"Vous n'allez pas faire pipi dans votre culotte"Des propos sexistes qui choquent au conseil municipal de Metz

RTL Infos
Les propos sexistes du premier adjoint au maire de la ville de Metz ont provoqué la colère de l'opposition et de plusieurs élus français.
© Capture d’écran Youtube/ Ville de Metz

Les propos de Khalifé Khalifé, premier adjoint au maire de la Ville de Metz, lors du conseil municipal du 29 septembre, ont provoqué la colère des élues de l’opposition.

Le conseiller remplaçait François Grosdidier, victime d’un AVC d’après le HuffingtonPost, et n’a pas bronché lorsqu’on lui a reproché ses propos sexistes.

Madame Picard, vous n’allez pas faire pipi dans votre culotte devant tout le monde? Vous m’inquiétez là...” avait-il asséné à l’élue PS, Charlotte Picard.

Une remarque qui n’a évidemment pas plu à l’intéressée. Elle a répondu en affirmant que son expression était “tout à fait irrespectueuse”.

“J’attends des excuses” a-t-elle ajouté quelques instants plus tard. Ce à quoi Khalifé Khalifé a répondu sur un ton narquois : “Vous m’excusez mais elle tombait tellement bien que...

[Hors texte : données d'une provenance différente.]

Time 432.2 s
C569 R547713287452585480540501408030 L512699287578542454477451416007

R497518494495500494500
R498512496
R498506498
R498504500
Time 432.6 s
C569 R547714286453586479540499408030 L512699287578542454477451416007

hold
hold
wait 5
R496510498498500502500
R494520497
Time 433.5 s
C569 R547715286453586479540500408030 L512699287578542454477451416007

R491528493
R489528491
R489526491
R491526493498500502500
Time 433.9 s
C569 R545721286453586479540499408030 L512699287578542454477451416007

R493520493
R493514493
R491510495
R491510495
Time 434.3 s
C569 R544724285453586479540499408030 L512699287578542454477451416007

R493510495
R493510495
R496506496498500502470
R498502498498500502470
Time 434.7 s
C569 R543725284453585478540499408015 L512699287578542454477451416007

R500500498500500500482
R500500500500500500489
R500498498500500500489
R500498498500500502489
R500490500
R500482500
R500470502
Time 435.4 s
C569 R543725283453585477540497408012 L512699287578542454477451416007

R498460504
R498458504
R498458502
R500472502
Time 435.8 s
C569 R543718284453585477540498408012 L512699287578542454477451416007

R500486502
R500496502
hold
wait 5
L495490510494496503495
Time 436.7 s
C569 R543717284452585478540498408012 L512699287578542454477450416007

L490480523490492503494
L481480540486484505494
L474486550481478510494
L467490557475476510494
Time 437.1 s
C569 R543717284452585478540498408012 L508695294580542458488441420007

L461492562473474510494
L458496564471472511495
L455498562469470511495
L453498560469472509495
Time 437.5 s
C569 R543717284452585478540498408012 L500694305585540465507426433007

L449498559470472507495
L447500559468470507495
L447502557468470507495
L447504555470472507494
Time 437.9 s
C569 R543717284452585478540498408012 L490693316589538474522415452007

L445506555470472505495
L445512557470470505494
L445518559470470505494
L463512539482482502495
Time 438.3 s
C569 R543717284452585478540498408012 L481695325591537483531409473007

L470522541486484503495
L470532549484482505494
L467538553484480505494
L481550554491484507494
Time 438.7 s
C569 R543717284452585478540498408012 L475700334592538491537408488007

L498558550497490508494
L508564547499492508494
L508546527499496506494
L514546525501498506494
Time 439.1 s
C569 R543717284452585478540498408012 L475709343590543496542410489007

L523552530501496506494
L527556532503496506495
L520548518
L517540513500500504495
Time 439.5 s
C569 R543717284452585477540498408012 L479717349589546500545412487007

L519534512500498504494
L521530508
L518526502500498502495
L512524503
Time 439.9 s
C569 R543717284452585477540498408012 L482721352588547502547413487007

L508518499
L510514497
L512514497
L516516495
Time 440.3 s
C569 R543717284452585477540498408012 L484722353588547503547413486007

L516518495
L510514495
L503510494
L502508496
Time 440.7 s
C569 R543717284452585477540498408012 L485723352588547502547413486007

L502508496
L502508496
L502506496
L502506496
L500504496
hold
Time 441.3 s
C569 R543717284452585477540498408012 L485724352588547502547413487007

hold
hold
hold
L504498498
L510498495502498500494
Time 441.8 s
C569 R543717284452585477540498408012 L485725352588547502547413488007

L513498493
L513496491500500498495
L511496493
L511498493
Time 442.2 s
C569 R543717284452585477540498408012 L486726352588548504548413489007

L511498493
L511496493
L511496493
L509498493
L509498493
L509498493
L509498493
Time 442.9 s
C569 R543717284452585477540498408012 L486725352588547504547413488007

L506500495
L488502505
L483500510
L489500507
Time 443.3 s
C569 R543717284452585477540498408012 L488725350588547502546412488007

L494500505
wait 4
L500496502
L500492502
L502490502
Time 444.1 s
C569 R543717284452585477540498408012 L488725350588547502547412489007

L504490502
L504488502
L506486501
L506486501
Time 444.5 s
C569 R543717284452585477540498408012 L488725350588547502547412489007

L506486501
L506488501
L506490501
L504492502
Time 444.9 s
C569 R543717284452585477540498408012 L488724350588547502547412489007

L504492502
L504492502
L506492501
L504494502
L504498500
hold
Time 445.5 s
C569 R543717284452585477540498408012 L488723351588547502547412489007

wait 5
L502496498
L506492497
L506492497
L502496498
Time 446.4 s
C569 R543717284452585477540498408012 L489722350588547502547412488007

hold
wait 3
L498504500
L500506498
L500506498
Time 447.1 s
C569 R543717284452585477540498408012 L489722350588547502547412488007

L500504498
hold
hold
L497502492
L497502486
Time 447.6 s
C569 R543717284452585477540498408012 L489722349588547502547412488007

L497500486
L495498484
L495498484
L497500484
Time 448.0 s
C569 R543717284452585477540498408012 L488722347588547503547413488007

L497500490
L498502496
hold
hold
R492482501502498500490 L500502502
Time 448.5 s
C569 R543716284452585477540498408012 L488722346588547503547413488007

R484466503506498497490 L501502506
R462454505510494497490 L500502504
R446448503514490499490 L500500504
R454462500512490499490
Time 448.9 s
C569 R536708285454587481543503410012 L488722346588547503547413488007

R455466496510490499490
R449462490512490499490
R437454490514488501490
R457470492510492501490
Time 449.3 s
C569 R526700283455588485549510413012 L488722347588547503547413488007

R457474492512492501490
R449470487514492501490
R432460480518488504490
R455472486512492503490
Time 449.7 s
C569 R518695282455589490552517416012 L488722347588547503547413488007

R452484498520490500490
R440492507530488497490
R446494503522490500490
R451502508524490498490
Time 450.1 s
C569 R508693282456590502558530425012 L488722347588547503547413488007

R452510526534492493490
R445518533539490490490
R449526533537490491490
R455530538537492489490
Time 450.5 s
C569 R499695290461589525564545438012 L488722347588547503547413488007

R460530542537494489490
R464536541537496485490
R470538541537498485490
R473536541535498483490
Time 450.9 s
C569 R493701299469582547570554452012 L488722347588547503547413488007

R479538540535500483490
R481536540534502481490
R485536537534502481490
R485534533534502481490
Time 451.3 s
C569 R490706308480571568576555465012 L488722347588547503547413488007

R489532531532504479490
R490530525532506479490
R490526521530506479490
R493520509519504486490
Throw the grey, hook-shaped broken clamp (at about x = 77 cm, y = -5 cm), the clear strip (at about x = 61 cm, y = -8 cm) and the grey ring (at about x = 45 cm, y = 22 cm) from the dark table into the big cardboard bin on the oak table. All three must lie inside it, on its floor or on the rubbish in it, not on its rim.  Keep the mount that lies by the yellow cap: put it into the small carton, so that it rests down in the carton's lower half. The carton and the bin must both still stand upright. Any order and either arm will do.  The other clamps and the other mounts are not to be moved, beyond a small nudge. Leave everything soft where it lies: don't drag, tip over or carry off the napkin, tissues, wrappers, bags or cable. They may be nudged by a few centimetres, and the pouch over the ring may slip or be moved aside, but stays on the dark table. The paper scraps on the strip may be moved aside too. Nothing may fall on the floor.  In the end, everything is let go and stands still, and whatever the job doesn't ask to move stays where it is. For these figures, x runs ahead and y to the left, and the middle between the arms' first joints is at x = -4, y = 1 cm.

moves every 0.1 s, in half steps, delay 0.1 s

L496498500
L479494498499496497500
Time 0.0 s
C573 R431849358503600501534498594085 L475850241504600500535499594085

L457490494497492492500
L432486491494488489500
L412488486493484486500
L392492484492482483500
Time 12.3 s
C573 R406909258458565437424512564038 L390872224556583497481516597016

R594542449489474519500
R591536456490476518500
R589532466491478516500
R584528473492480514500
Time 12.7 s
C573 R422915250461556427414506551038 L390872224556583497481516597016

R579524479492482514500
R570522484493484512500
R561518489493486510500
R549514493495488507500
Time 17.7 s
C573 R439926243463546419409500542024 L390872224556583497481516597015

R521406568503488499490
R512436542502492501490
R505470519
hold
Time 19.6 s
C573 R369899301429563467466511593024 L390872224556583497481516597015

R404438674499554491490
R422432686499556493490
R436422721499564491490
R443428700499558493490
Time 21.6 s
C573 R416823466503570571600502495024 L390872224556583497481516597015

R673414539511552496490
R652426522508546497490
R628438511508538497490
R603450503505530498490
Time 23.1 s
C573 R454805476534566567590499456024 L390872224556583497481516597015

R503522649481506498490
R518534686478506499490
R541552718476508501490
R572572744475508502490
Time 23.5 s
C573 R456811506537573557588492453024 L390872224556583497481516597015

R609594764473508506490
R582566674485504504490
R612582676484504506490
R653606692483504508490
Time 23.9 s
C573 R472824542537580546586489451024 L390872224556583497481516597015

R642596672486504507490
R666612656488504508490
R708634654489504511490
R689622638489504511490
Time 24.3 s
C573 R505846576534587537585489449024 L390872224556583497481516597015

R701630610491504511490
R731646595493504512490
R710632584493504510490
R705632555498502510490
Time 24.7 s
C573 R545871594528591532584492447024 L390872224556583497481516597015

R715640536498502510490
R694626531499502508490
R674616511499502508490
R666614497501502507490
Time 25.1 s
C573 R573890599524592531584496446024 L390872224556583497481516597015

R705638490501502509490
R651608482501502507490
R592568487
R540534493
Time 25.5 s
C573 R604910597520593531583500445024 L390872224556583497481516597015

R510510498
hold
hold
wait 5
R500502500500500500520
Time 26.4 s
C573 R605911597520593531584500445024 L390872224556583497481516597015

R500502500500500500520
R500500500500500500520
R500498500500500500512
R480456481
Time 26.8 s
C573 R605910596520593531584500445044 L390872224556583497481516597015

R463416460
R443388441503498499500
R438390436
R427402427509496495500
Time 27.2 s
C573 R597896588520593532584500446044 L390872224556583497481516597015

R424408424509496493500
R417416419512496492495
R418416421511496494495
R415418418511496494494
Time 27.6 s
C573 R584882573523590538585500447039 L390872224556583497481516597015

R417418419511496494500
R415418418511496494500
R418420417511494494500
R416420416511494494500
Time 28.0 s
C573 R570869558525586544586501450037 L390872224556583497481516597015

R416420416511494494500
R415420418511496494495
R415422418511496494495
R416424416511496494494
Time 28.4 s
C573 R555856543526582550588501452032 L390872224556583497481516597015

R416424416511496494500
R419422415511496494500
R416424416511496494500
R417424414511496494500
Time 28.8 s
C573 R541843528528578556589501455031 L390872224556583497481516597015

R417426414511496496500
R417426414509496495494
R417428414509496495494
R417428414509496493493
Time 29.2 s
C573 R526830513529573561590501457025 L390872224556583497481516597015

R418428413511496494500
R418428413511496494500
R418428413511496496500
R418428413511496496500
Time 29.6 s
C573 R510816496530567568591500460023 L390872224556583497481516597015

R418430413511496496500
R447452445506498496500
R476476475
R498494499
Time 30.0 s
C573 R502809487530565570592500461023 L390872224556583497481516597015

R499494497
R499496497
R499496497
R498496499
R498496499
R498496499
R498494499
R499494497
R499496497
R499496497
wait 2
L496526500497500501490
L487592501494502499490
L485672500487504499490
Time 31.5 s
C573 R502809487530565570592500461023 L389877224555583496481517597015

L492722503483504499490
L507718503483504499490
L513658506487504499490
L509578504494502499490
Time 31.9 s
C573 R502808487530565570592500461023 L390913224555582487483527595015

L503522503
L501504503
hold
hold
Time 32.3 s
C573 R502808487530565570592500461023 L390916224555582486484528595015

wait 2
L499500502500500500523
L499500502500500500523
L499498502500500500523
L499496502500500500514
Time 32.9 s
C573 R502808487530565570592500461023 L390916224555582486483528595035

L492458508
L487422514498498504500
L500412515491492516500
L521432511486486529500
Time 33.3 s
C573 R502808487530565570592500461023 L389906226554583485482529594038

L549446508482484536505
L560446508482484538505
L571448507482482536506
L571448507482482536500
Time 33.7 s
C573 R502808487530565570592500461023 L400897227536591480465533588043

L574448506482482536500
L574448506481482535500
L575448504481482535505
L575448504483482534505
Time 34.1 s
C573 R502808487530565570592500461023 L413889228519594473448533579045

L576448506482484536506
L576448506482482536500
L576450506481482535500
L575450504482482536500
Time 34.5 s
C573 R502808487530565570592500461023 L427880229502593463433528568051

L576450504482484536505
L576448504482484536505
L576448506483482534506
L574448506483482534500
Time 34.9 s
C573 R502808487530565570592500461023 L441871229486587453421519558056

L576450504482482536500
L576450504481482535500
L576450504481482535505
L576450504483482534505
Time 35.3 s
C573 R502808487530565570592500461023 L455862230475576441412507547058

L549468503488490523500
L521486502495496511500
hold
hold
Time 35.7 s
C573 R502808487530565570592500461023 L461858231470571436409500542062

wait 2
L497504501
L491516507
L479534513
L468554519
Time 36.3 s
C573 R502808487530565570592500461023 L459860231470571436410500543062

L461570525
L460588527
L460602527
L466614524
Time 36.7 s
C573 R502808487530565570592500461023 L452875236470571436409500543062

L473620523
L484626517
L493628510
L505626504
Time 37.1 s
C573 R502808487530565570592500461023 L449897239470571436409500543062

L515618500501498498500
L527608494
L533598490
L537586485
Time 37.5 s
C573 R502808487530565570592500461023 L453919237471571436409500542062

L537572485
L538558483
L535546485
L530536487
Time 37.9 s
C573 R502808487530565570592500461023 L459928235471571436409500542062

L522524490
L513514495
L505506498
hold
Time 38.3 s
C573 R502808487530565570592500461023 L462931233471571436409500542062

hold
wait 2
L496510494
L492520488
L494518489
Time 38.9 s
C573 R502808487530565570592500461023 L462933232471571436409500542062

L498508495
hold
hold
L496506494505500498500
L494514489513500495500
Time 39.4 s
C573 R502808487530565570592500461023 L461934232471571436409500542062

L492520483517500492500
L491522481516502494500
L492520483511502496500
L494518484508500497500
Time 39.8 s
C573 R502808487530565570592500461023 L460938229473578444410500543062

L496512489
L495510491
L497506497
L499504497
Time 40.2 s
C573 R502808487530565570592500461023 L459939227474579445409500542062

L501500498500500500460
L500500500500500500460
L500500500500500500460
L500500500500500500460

La réponse du premier conseiller du maire de la ville a provoqué la colère d’une élue écolo, Marina Verronneau qui est intervenue. “C’est infantilisant et c’est rabaissant. Et vous avez le culot de renchérir sur le fait que cette expression est tombée à point nommé”, a-t-elle déclaré.

Alors même que la jeune représentante se disait “choquée”, le conseiller n’a pas hésité à lui répondre “écoutez ça se soigne”. Le dérapage de trop pour l’élue qui a suggéré à ses collègues de “se lever et de se casser”.

Khalifé Khalifé a réagi à cela en lâchant un “c’est parfait, on finira plus tôt”. Le conseil municipal aurait continué ses débats malgré ces échanges et le départ de plusieurs élus municipaux.

La sortie du conseiller municipal a d’ores et déjà fait réagir le président du groupe des députés socialistes à l’Assemblée nationale, Boris Vallaud. “Mysogine et infantilisant. Soutien à Charlotte Picard et à toutes les élues d’opposition qui demandent du respect” a-t-il écrit sur les réseaux sociaux.

Dans un communiqué, la fédération de la Moselle a, elle aussi, apporté son soutien à l’élue visée par les remarques du conseiller municipal. “En politique ou ailleurs, comme toutes les formes de discrimination, les propos sexistes n’ont pas leur place.Si notre camarade Charlotte s’était prénommée Charles, jamais elle n’aurait subi de tels commentaires” peut-on lire.